Laser bistable systems almost exhibit some abundant and interesting stochastic change phenomena, such as chaos and quasi-period, under appropriate conditions. Laser chaos almost presents a random behavior, and its signal is illustrated by a white noise spectrum [[21], [22], [23]]. Thus, chaotic lasers were created to apply its signal to coding communications and optical precise instruments [[24], [25], [26], [27], [28]]. A hyperchaotic system also arouses our interest because the hyperchaotic signal can enhance the security of coding system. For a hyperchaotic system, there are at least two positive Lyapunov exponents (LES), whereas most chaotic laser systems currently have only one positive LE [[21], [22], [23],[29], [30], [31]]. So we have created the anti-phase delayed time coupled class-B laser system as an optical bistable device or a hyperchaotic system. There are a types of class-B lasers, such as CO2 lasers, ruby lasers, Nd3+:YAG lasers, semiconductor lasers, fiber lasers, etc. Another advantage of our study of this system results from the fact that we do not need to restrict ourselves to only study of a specific class-B laser to investigate its structure and coefficients in order to avoid a few terms, as the mutual coherent optical field interaction. Which allows only us to explore both the coupling strength and delayed time effects on the system via a set of simplified Maxwell-Bloch equations.

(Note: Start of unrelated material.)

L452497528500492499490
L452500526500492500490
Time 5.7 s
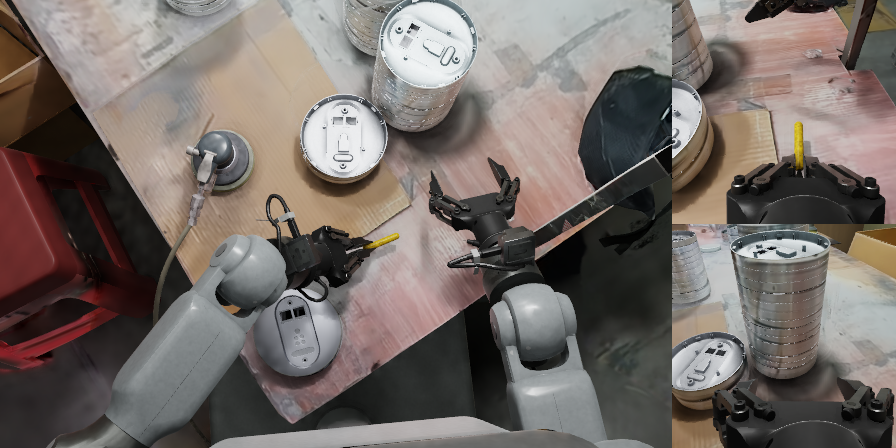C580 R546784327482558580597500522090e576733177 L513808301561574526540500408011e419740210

In this paper, we would investigate the dynamics of the system, and how to operate the two lasers to output two continuous wave (cw), such as periodic waves and hyperchaotic waves. We would focus on the instability arising from the anti-phase delayed coupled-rejected nonlinear interaction and the switching property of the instability by increasing the coupling strength. It must be noted that this type of two subsystems have high relevance with anti-symmetry because of their anti-phase coupled-rejected interaction as the motivational and leading center of the nonlinear dynamics. This configuration allows us to study the relative dynamics between the two lasers, and which only depends on a few easily adjustable parameters, also carry out a numerical investigation in the case of two anti-phase delayed coupled-rejected lasers.

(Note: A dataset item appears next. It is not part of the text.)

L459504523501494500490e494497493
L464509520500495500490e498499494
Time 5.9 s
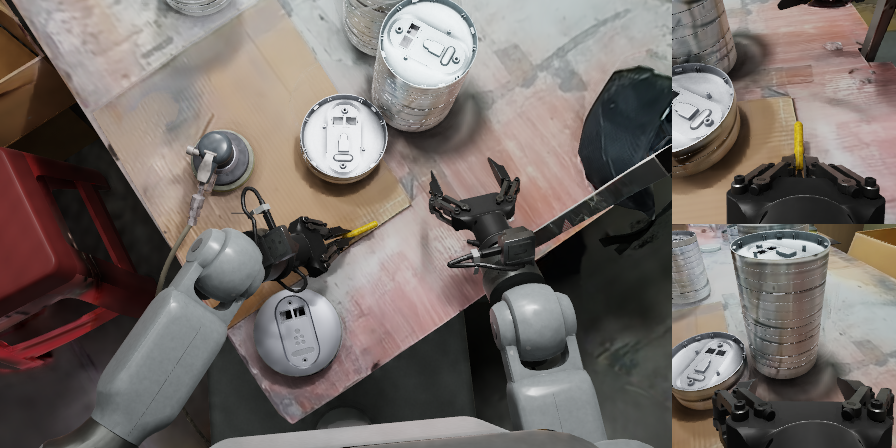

There are a few natural questions: Is there the bistable dynamics and how does it produce? What can be the impact of the stimulation on switching dynamics when anti-phase is operated through a delayed time? What will be the dynamics when the anti-phase coupling and the time delay both simultaneously vary for delayed effect? Will more complex dynamics, such as quasi-period, chaos, hyperchaos, etc., occur due to the effect? With these motivations, we also intend to explore rigorously how the anti-phase coupling and the time delay jointly affect the steady and oscillatory dynamics of the system as well as the existence of novel dynamics that cannot occur for a traditional laser system.

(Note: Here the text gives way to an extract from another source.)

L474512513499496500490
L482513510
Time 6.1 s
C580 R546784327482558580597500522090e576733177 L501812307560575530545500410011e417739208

Our work has an important value to study how to create an optical bistable device, a hyperchaotic laser emitter, nonlinear optics, laser technology, new types of class-B lasers and their applications.

Our work is organized as follows. In Sec. 2 we present the model of the system that is developed at the simplified Maxwell-Bloch equations. In Sec. 3 after some general considerations of stable states, we present the bistability theory. In Sec. 4 Analyzation of the stability and bifurcation, 5 Analysis of the periodic oscillation frequency, 6 Analysis of the hopf bifurcation controlled by the delayed time we give our analysis of the stability, the periodic oscillation, and Hopf bifurcation controlled by the delayed time. In Sec. 7 we give our numerical results, these are mainly devoted to bistability, switching, bifurcation, chaos, and hyperchaos, the full explanation of the route to chaos or away from chaos operated on the system. Our conclusion is given in Sec. lastly.